Narcotic "double" prescriptions thwarted by Va. database

OxyContin settlement brings cash to thwart duplicating prescriptions 
By Tammie Smith
Richmond Times-Dispatch

RICHMOND, Va. — A prescription-tracking program created to deal with the oxycodone mess that gripped Southwest Virginia is getting millions from the court settlement with drug manufacturer Purdue Frederick Co.

The Virginia Prescription Monitoring Program allows physicians, pharmacists and other approved persons to query a state database of narcotics prescriptions to see if a patient is getting drugs from more than one doctor.

The program was designed to cut down on the ability of people to "doctor shop," or go from doctor to doctor getting prescriptions.

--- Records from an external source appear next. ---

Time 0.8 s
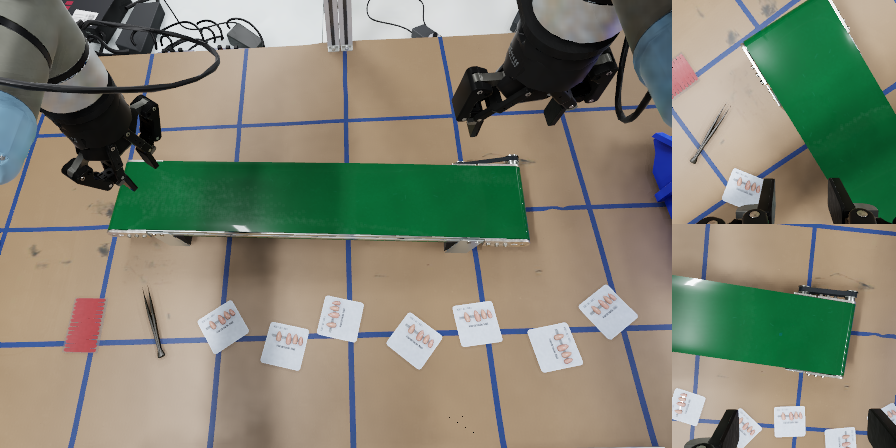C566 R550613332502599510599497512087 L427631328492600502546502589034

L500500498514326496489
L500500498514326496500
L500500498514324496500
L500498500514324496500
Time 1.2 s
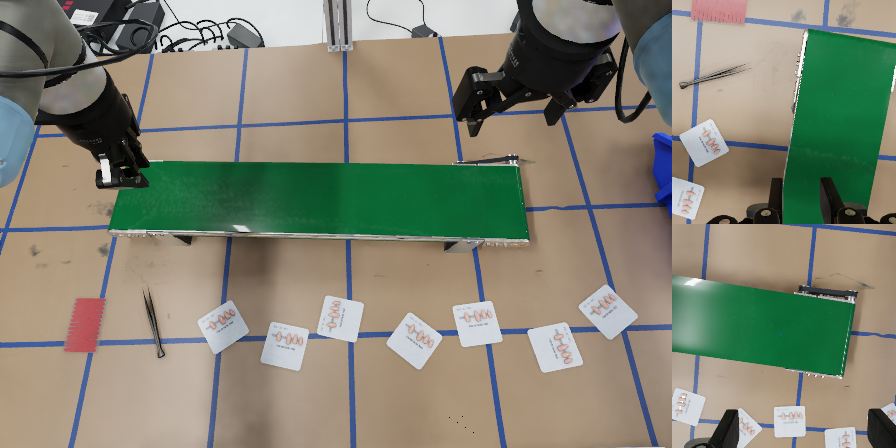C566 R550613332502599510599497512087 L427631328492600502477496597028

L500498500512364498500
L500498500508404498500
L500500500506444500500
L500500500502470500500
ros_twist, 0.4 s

In a plea agreement accepted by a federal judge in Abingdon last month, Purdue Frederick Co. agreed to pay $600 million to the United States, Virginia and others for misleading the public about the addictive potential of its narcotic OxyContin. Officials in Southwest Virginia blamed a rash of narcotic overdose deaths and a surge in drug-related crime on the drug.

Virginia will receive about $60 million from the settlement, and of that, $20 million is to go to the Prescription Monitoring Program.

"It goes into a trust," said Elizabeth Scott Russell, executive director of the Virginia Board of Pharmacy. "The interest on the trust will be used to fund the program. . . . We are not allowed to touch the principal. The way the settlement works, we can draw off interest of up to a maximum of $1 million a year. It will be based on what the program budget is."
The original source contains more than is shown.